Avant hier, le ministre de l’Intérieur roumain a annoncé que les fidèles pourraient aller à la messe, qu’il s’était entendu avec l’Eglise orthodoxe pour que les traditions puissent être respectées. Hier, le président roumain était à son tour intervenu “Si vous allez à la messe dimanche, il y aura des enterrement les semaines à venir”. “C’est normal, commente Laura, c’est une coalition qui gouverne, et ils ne se parlent pas entre eux.” Ici aussi la classe politique n’est pas très estimée. Quoi qu’il en soit, les fidèles n’iront pas à la messe dimanche et c’est encore aux policiers locaux qu’il revient la tâche d’amener la lumière de Pâques jusque dans les chaumières. La semaine dernière ils nous faisaient les courses, ils servent à tous ces policiers.
En ce qui concerne les traditions familiales, Laura a commandé des Cozonac, genre de brioches marbrées à la pâte de noix. Gaël et Pierre ont trouvé cette fois-ci un gigot d’agneau sans la tête. Merci. Et des œufs à la coquille blanche afin que nous puissions les colorer à la manière traditionnelle. Mais ça, Laura ne l’a jamais fait alors c’est l’aventure pour elle, à laquelle je me joins avec grand plaisir.
Colorer les œufs de Pâques dans la tradition roumaine
Etape 1 : Trouver de jolies petites feuilles dans le jardin. Persil, fenouil, rosier, cyprès, framboisier,…

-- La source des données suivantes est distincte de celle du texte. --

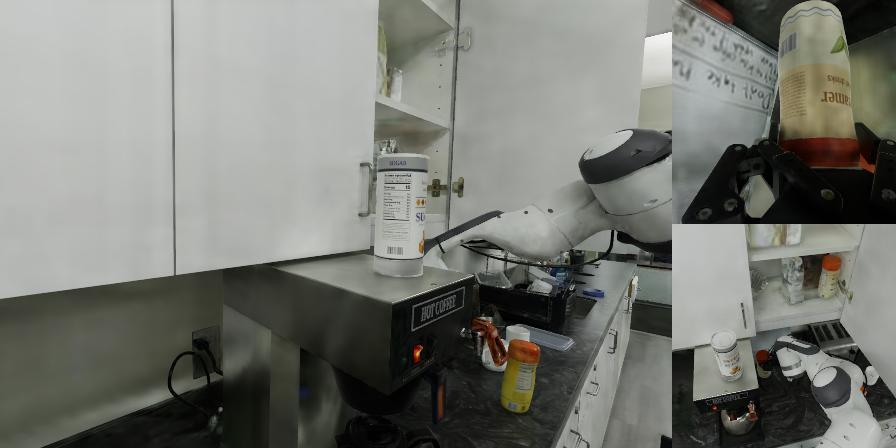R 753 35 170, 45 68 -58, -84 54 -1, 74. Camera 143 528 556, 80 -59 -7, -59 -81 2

Etape 2 : Tenter de les coincer entre un œuf et un vieux bas.
Etape 3 : Faire bouillir les œufs ainsi habillés dans un bain de pelures d’oignons, si si. C’est pas très glamour pour l’instant. Et les laisser tremper dans leur jus de chaussettes toute la nuit. Ne vous inquiétez pas.
Etape 4 : Déshabiller les œufs et, parfois, sur certains œufs où la chaussette était bien serrée, contempler comme la coquille a pris une couleur brune-rouille laissant l’ombre de la feuille apparaître. Magnifique.
Pendant tout ce temps, le gigot a tranquillement cuit dans le four pendant 7 heures. Voilà encore un beau repas de Pâques, en famille et en terrasse. Le deuxième en deux semaines. Il va falloir qu’on trouve quelque chose de nouveau à fêter dimanche prochain… (C’est quand la fin du ramadan ?)
Hier, j’ai retrouvé deux carnets de croquis à coloriser à l’aquarelle. Je me souvenais que j’avais fait des dessins à Nauplie, Florence, Kotor… Je les ai retrouvés au fond de mon minuscule placard de fringues ! Comme quoi, les miracles existent.